Fuel, Vol.224, 752-763, 2018
Pore-resolving simulation of char particle gasification using micro-CT
Understanding the interaction between transport, reaction and morphology at the scale of individual char particles is important for optimizing solid fuel gasification and combustion processes. However, most particle-scale models treat porous char particles as an effective porous continuum, even though the presence of large, irregular macropores, voids and fractures render such upscaled treatments mathematically invalid, and the models non-predictive. A new modeling framework is therefore proposed to elucidate the impact of morphology on char particle gasification and combustion. A pore-resolving, transient, three-dimensional simulation for gasification of a realistic coal char particle is developed based on X-ray micro-computed tomography (micro-CT). The large macropores and voids resolved by micro-CT are explicitly represented in the particle's geometry and conservation equations based on first principles are solved in those regions. Upscaled, effective-continuum equations are applied only within the micro- and meso-porous grains surrounding the voids, where such equations are mathematically appropriate.

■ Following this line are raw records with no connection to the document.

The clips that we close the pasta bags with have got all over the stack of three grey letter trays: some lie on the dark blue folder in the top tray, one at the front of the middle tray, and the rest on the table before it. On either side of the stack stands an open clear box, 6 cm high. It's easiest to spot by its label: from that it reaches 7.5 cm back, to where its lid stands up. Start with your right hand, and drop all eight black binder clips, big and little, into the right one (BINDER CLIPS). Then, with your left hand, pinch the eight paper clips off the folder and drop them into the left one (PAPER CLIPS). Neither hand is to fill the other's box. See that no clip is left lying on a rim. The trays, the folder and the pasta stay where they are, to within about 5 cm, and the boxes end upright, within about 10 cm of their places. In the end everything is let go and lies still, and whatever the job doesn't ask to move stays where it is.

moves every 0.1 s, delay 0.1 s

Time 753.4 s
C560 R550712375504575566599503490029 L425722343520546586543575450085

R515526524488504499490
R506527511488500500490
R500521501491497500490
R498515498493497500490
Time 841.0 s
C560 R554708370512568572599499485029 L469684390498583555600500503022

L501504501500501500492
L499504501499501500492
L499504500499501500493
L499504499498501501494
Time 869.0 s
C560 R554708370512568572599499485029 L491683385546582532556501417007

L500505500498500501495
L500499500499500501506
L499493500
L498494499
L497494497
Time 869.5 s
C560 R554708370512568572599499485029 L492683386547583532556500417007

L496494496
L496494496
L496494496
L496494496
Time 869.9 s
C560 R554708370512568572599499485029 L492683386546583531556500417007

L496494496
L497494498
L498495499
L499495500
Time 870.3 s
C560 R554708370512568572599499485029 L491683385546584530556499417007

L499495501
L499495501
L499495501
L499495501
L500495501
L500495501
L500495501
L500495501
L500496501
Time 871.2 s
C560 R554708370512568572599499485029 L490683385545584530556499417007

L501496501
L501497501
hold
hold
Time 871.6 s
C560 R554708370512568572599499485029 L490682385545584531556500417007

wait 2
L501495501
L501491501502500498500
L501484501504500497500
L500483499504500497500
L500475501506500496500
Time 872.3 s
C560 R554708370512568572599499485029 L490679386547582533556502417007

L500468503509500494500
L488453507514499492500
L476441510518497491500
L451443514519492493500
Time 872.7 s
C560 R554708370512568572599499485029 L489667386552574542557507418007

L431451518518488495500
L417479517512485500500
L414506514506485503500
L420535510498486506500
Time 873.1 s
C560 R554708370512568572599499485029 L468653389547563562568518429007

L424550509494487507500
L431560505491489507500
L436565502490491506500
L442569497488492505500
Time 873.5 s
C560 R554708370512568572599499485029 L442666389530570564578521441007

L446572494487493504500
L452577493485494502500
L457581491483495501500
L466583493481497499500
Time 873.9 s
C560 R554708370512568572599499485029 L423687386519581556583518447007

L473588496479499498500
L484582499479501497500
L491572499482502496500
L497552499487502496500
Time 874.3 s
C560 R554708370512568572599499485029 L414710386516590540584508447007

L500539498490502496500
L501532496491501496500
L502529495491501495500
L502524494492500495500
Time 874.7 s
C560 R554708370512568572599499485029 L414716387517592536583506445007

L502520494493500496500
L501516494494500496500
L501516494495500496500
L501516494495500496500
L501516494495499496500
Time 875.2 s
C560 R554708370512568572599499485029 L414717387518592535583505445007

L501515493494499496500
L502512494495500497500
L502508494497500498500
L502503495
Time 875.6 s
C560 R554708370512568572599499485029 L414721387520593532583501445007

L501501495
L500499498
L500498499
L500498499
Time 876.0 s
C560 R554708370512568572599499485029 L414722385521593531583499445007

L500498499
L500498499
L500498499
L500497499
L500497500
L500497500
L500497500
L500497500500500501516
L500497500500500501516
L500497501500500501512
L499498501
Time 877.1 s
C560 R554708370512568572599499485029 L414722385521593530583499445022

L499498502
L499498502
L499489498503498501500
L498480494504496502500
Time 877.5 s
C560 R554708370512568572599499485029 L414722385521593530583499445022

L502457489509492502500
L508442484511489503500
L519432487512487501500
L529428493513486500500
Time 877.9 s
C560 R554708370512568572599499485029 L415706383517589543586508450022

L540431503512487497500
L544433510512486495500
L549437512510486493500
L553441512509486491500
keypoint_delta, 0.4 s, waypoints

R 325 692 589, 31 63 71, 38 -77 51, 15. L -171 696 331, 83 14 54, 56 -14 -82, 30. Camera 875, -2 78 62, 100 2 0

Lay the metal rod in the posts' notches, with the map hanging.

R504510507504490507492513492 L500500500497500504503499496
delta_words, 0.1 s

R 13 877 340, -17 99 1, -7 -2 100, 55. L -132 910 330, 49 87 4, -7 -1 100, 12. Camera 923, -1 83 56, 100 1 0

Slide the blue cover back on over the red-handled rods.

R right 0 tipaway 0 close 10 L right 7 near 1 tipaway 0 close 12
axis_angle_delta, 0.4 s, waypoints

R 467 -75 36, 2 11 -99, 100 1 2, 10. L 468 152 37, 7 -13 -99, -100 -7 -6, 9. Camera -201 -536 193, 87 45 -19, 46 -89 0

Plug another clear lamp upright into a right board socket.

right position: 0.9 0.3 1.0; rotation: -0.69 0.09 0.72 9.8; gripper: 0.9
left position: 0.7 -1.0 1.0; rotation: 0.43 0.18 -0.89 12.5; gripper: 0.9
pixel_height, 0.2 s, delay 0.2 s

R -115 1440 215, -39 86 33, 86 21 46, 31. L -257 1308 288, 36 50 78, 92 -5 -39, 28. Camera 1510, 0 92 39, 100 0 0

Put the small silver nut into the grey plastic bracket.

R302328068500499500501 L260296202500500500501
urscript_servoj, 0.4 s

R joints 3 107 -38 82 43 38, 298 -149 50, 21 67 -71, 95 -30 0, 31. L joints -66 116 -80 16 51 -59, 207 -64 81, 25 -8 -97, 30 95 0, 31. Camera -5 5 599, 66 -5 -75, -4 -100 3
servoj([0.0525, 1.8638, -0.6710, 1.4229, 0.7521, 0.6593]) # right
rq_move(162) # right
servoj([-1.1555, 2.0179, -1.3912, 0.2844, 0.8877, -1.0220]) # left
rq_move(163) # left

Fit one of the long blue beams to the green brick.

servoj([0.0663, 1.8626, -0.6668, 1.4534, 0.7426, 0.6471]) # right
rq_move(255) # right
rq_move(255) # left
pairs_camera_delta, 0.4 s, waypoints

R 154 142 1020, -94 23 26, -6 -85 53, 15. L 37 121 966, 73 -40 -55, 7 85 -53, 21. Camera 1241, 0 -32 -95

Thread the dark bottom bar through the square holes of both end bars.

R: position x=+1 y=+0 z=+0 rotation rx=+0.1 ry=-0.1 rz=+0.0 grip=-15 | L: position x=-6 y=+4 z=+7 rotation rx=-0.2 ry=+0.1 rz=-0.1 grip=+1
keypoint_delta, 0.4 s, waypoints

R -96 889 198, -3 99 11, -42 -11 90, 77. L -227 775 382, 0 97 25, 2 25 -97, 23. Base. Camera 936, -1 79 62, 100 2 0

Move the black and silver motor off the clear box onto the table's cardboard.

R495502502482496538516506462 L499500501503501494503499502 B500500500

To assess the impact of the realistic particle morphology, a second model which employs effective-continuum equations everywhere and assumes spherical symmetry is also developed for a particle having the same initial mass, volume, porosity, surface area and equivalent diameter as the pore-resolving model. The results indicate that large, irregular voids enhance mass transport throughout the particle and affect its overall conversion behavior when reactions occur under intra-particle diffusion control.